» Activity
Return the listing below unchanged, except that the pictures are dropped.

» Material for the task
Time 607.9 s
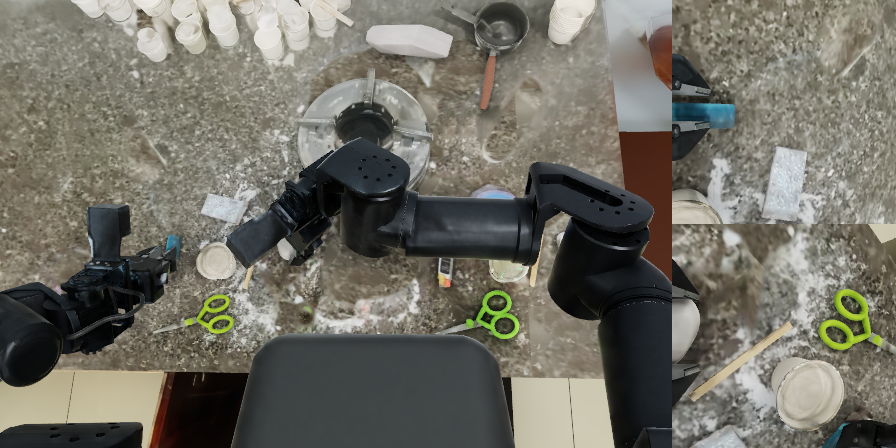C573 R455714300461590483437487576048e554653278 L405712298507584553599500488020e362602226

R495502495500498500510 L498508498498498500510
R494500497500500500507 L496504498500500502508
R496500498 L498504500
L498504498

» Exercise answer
Time 607.9 s
C573 R455714300461590483437487576048e554653278 L405712298507584553599500488020e362602226

R495502495500498500510 L498508498498498500510
R494500497500500500507 L496504498500500502508
R496500498 L498504500
L498504498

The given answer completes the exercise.